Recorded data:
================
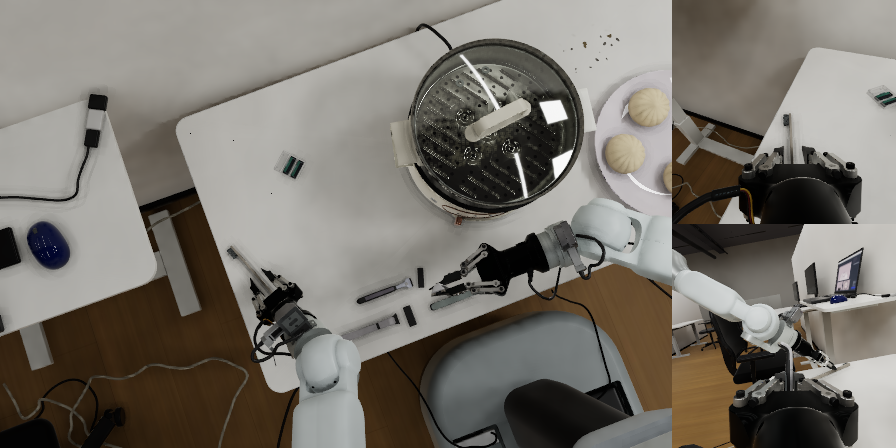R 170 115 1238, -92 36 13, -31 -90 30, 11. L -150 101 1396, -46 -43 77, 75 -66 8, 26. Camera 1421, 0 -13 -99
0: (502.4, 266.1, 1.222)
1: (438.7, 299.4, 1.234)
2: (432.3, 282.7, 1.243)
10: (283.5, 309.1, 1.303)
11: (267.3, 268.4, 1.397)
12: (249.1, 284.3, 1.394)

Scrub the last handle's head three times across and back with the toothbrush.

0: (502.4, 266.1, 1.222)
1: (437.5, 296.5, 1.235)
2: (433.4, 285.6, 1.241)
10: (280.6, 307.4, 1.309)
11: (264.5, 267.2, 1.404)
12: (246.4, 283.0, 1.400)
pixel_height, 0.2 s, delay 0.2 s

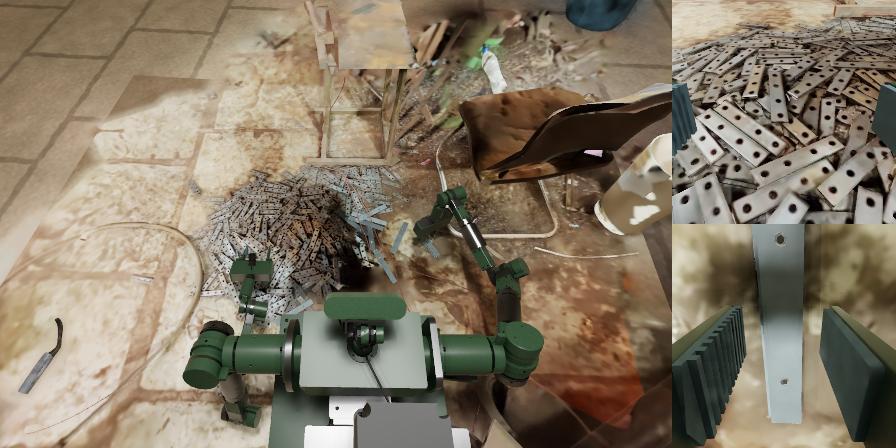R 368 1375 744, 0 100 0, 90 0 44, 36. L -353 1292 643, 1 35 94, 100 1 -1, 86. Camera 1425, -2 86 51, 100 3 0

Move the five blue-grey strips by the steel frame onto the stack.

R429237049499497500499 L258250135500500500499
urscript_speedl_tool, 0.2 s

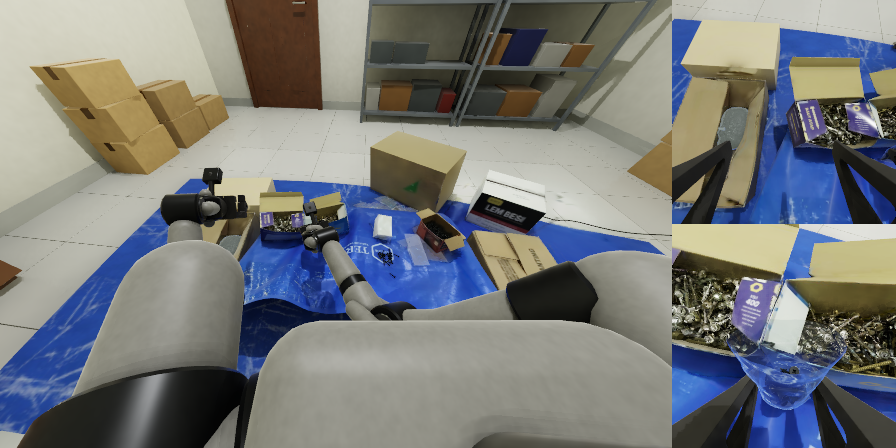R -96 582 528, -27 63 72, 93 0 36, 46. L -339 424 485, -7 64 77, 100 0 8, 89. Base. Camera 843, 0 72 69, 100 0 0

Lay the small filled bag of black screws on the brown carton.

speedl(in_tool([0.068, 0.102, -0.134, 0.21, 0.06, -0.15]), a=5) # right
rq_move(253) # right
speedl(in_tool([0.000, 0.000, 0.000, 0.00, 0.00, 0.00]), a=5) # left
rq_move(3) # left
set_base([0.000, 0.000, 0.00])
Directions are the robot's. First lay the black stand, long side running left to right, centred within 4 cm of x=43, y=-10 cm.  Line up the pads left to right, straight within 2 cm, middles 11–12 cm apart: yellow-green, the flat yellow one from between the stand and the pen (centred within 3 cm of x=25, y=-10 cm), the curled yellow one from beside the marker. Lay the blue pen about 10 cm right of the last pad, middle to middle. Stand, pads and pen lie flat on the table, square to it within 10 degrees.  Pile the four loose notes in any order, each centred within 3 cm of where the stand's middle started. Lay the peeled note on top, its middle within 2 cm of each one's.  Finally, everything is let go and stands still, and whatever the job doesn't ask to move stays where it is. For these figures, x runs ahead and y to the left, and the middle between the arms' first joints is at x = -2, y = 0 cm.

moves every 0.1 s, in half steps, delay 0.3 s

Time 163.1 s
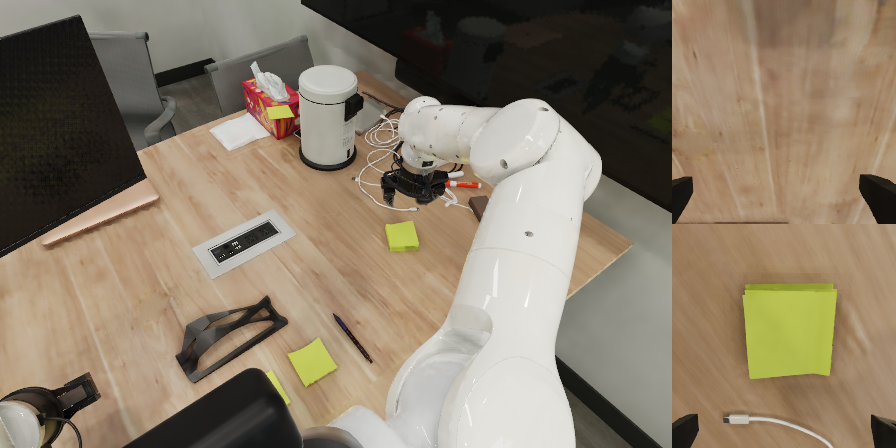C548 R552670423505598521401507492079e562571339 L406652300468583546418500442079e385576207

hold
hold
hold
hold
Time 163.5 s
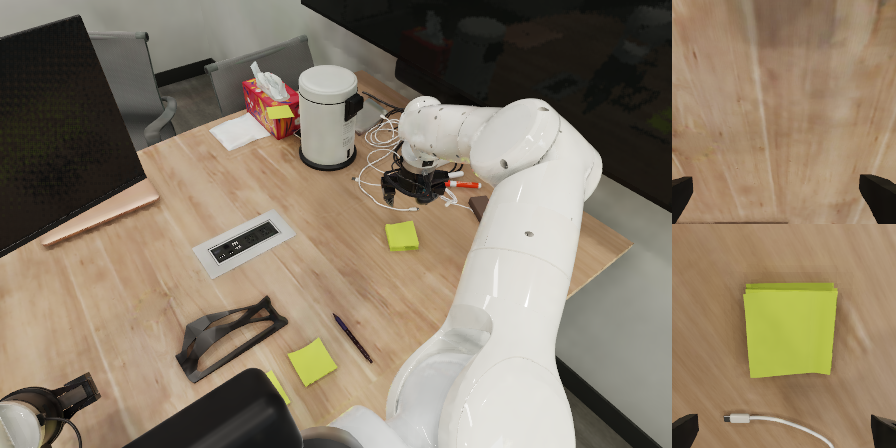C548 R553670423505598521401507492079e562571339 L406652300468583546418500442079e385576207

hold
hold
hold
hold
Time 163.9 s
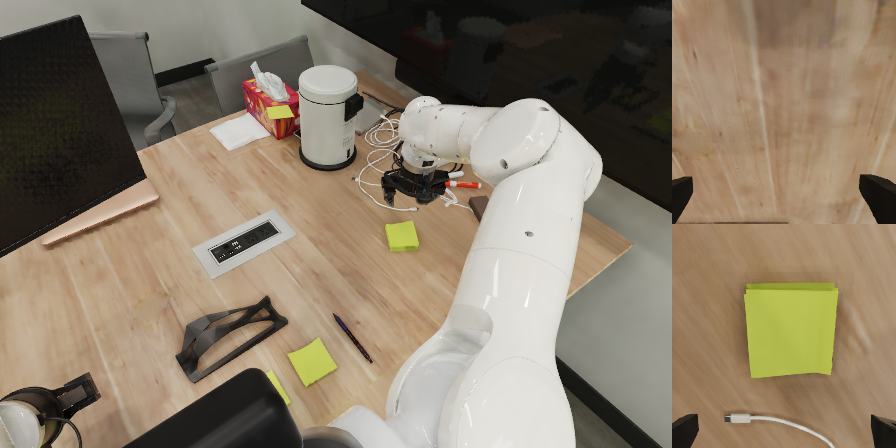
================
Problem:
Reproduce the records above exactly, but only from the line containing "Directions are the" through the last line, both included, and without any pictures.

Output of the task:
Directions are the robot's. First lay the black stand, long side running left to right, centred within 4 cm of x=43, y=-10 cm.  Line up the pads left to right, straight within 2 cm, middles 11–12 cm apart: yellow-green, the flat yellow one from between the stand and the pen (centred within 3 cm of x=25, y=-10 cm), the curled yellow one from beside the marker. Lay the blue pen about 10 cm right of the last pad, middle to middle. Stand, pads and pen lie flat on the table, square to it within 10 degrees.  Pile the four loose notes in any order, each centred within 3 cm of where the stand's middle started. Lay the peeled note on top, its middle within 2 cm of each one's.  Finally, everything is let go and stands still, and whatever the job doesn't ask to move stays where it is. For these figures, x runs ahead and y to the left, and the middle between the arms' first joints is at x = -2, y = 0 cm.

moves every 0.1 s, in half steps, delay 0.3 s

Time 163.1 s
C548 R552670423505598521401507492079e562571339 L406652300468583546418500442079e385576207

hold
hold
hold
hold
Time 163.5 s
C548 R553670423505598521401507492079e562571339 L406652300468583546418500442079e385576207

hold
hold
hold
hold
Time 163.9 s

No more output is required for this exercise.